= Millennium Manor =

Millennium Manor Castle is a house in Alcoa, Tennessee. It was built from June 1937 to December, 1946, by William Andrew Nicholson and his wife Emma Fair MacArthur Nicholson, who had moved to Alcoa, from Pickens County, Georgia, where William was a mason and carpenter. In 1937 he got a job with the Alcoa plant as a replacement for striking workers. Nicholson started construction of Millennium Manor Castle at the age of 61 while maintaining a full-time job at the Alcoa plant across the street.

The Nicholsons designed the building using Roman architectural techniques, and intended Millennium Manor Castle to survive for hundreds of years, including the passing of Armageddon, which they believed would occur in 1969. The house was listed on the National Register of Historic Places in 2020.

==Construction==

All work was done by the Nicholsons without the aid of machines, a remarkable feat since both were thin and small of stature. The Nicholsons did not belong to a church in Tennessee, but they were very religious people who believed in a literal interpretation of Revelation 20:6 ("Blessed and holy is he that hath part in the first resurrection. Over such the second death has no power, but they shall be priests of God and Christ, and shall reign with him a thousand years.")

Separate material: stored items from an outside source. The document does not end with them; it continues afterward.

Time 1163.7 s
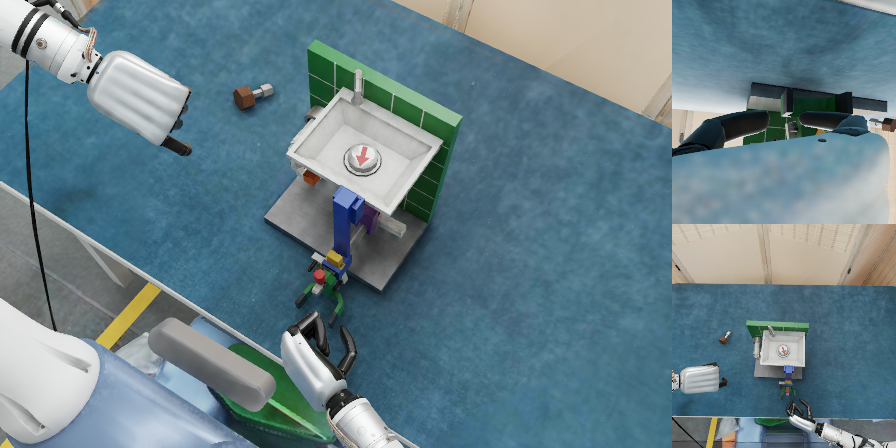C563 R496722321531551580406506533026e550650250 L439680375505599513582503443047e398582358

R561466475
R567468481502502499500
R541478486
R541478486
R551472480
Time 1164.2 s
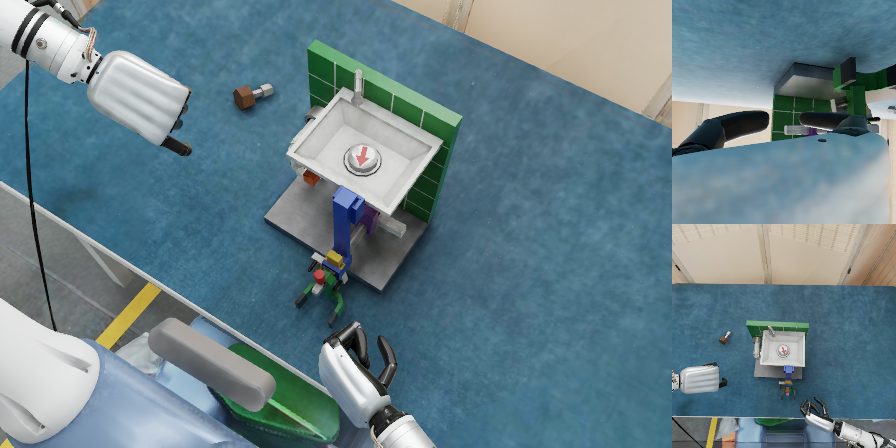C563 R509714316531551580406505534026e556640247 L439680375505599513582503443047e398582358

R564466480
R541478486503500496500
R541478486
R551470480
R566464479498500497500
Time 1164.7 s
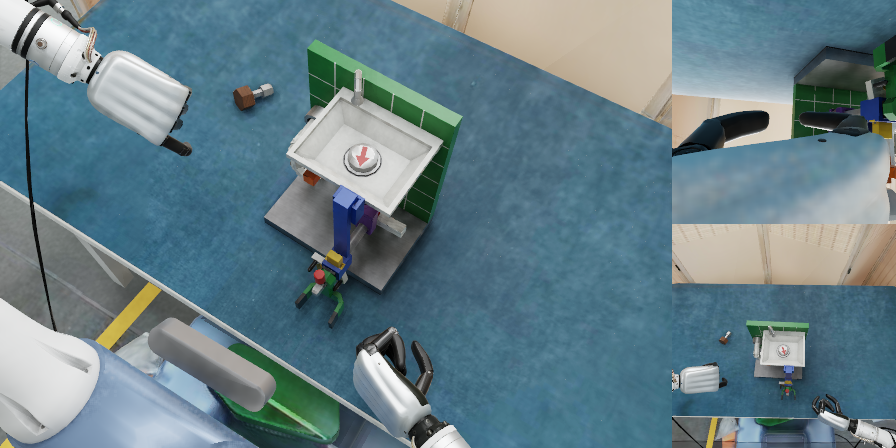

Millennium Manor Castle was built to survive Armageddon and a thousand years beyond. Millennium Manor was built using Roman architecture which can still be seen standing in structures after more than 2,000 years. The light colored stone of Millennium Manor is Tennessee Pink Marble found in nearby Friendsville, Tennessee. The "Arch and Keystone" visible over doors and windows continues throughout the entire house, including the floor and roof. First built was a wooden form, shaped like the inside of the building. A rubber tarp was laid over this form. Stone was stacked on top of the form and a "Keystone" inserted. (At this point in the construction, the wooden form could have been pulled completely out, and the roof would still stand on its own without any mortar). Cement was poured over the stacked marble rock, and the cement sifted through to the rubber tarp and hardened. Wrinkles from the rubber sheet can still be seen on the inside ceiling. The form was then removed, at which point that part of the roof (or floor) was finished. In theory, it should be possible to remove all cement from the entire building and have it continue to stand, since the only function of the mortar was to fill gaps and not to bear a load.

Over 4,000 bags of cement were used, and in some places agricultural lime was used instead of sand for less water seepage. The thinnest inside wall is 19 in. The thinnest outside wall is 25 in. The roof is greater than 3 ft thick, and the floor is greater than 4 ft thick. The roof alone supposedly weighs 423 tons. All walls are load bearing. There are 14 rooms and a two-car underground garage, for a total of about 3000 sqft under roof. The upstairs has 7 chimney flues. A six-story deep well is 5 ft in diameter. In November 1943, Wright Road was widened, and William Nicholson was forced to tear down the entire wall facing the street. He promptly rebuilt it 6 ft further back. The Castle sits on 6 lots equaling about an acre, and another 1/2 acre next door has been leased. A small white frame house that currently sits on the back lot originally was next to the Castle. It was a "kit home" built to give the Nicholsons a place to live until the main building was finished. It was then moved to its present location.

In 1950 Emma Fair MacArthur Nicholson died of cancer at age 72. The Nicholsons had been married over 50 years. William Nicholson was quoted as saying, "It was hard to be parted from her after so many years. My wife believed in me but her faith in eternal life was weak. She tried to believe, but she had her doubts. There came times when she talked of dying." Fifteen years later, at the age of 88 and nearly blind and deaf, William died, and was buried alongside his wife in Clarks Grove Cemetery. The day before William went to the hospital he told the pastor from the church next-door to the Castle that "if God doesn't intervene soon, I will die."

==Current state==
The Nicholsons left 10 children, but none came to live in the stone house after William Nicholson's death. Soon vandals had stolen or broken everything inside. Juanita Shaw and her son bought the building to use as a meeting place for the "Odd Fellows," as a rental property, and as a "Haunted House" for the "Jaycees." Millennium Manor was later purchased on February 21, 1995 at auction for $39,000 by Dean Fontaine.

The renovation is an ongoing process. Fontaine completes all work himself, when not working as a Knoxville firefighter and paramedic. Among many of the projects in the works, the gazebo was planned to be reconstructed in the spring/summer of 2011.

This is a private residence, but each Memorial Day, Fontaine holds an Open House tour. Rentals may be available, at the owner's discretion.